"Let's go over your options...." |
And if you're not a lawmaker, policymaker, academic or executive, but run into them from time to time, the DMCB recommends you spring a "SDM" question on them.
For example:
"Of the 65 quality metrics in the current ACO proposed rule, do you see any role for SDM?"
The answer you get may speak volumes about their expertise. If you get a blank look, you may want to question their credentials and do them a favor by referring them to the DMCB in general and to the Health Affairs article summary below.
Just because "preference sensitive" health care (for example, elective surgery such as a hip replacement for arthritis, or selection among the various treatment options for prostate cancer) is appropriate or safe doesn't mean it's necessary or desired. To meet those additional dimensions, patients have to be informed and involved (or what the population health and disease management industry refers to as engaged). That means that the physician-patient conversation over a proposed treatment needs to not only review the evidence but help patients to personally weigh the benefits, risks and personal costs involved - all of which involve trade offs.

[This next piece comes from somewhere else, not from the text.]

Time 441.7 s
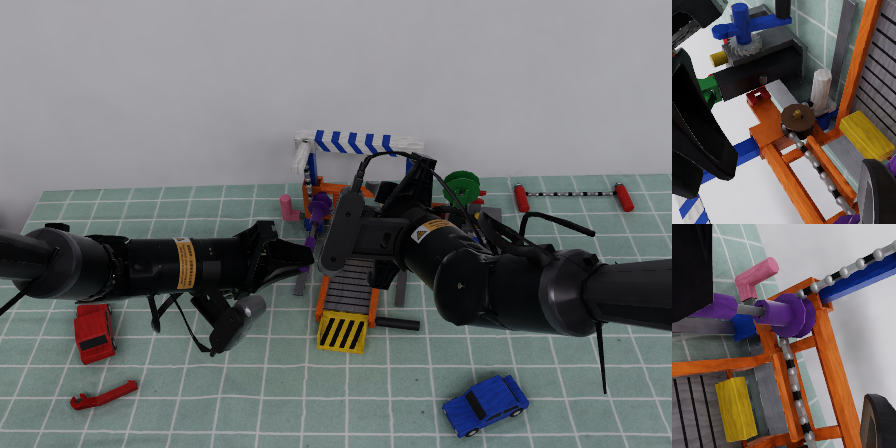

Because patients differ in preferences and values, there is no "right" answer. Since it the patient who will have to live with the benefits, risks and costs of a treatment, it should be the patient who should choose among different options. Yes, patients can choose "wrongly" (which is difficult to define), but it turns out that state-of-the-art patient support makes wacky unreasonableness far less likely than doctors would expect. What's more, there is good science - 55 randomized clinical trials - that shows that patients tend to be remarkably intelligent and conservative in their decision-making.
"Decision aids," which are defined as high quality support materials that assist patient decision-making, have matured to the point where they can be routinely used in mainstream healthcare. For example, they are used a lot at Dartmouth-Hitchcock Hospital in New Hampshire. State-of-the-art aids have been linked up with EHRs and, even better, don't have to necessarily be individually triggered by busy physicians. In other words, docs could pre-order thresholds in which the decision aid is automatically delivered to the patient, depending on the diagnosis and other patient factors.
The science of SDM has also developed validated surveys that can assess baseline knowledge, gauge symptom-based "decision windows" and ascertain what patients want in terms of symptom control or lifestyle. These surveys can help the targeting of decision aids.
How can SDM be promoted in mainstream clinical practice? The authors have four recommendations:
1) Accountability: important surveys such as CAHPS could be modified to assess use of SDM. Other patient surveys are in the works. Their results can be used to assess clinical performance.
2) Guidelines: if a patient chooses contrary to a clinical guideline recommendation, the physician shouldn't be penalized.
3) Research and CMMI: If this isn't a topic worthy of CMS' interest in promoting high value innovation, what is? The ACA has other myriad funding mechanisms that could be deployed. This may also something worthy of comparative effectiveness research.
4) The Patient Centered Medical Home: It's time to make SDM a feature of PCMH Ver. 2.0.
The DMCB would note that there is widespread agreement that health insurers are generally justified in limiting coverage of treatments not backed by "evidence." Perhaps a more enlightened approach is for insurers to not cover treatments that haven't been offered to a patient using SDM. While that may sound radical, the DMCB wonders if that isn't a better alternative to the controversial 15 member Independent Payment Advisory Board. If someone has to choose, why not insist that the patient chooses?
The DMCB also finds it curious that the authors didn't mention "disease management," especially given the close association between SDM and companies that offer that service. The point is that doctors, in the course of patient care don't need to be routinely involved in SDM. They can rely on non-physicians to also provide that service.
By the way, more on SDM, courtesy of AHRQ, here.
1 comment:
I like your recommendation on tying coverage decisions to patient choice, rather than evidence-based guidelines. Of course, the payer should be allowed the leeway of 'tilting' copays to influence that choice (i.e., higher out-of-pocket costs for choices contrary to evidence). This 'patient education and choice' ethic would then also apply to end-of-life decisionmaking (i.e., the 'death panel' debate), in that a patient's educated choice to forego heroic measures might hurry the onset of death (while enhancing the quality of remaining life) – in which case payers, out of self-interest, would forego "copay tilting" when the heroic measure in question was consistent with current evidence.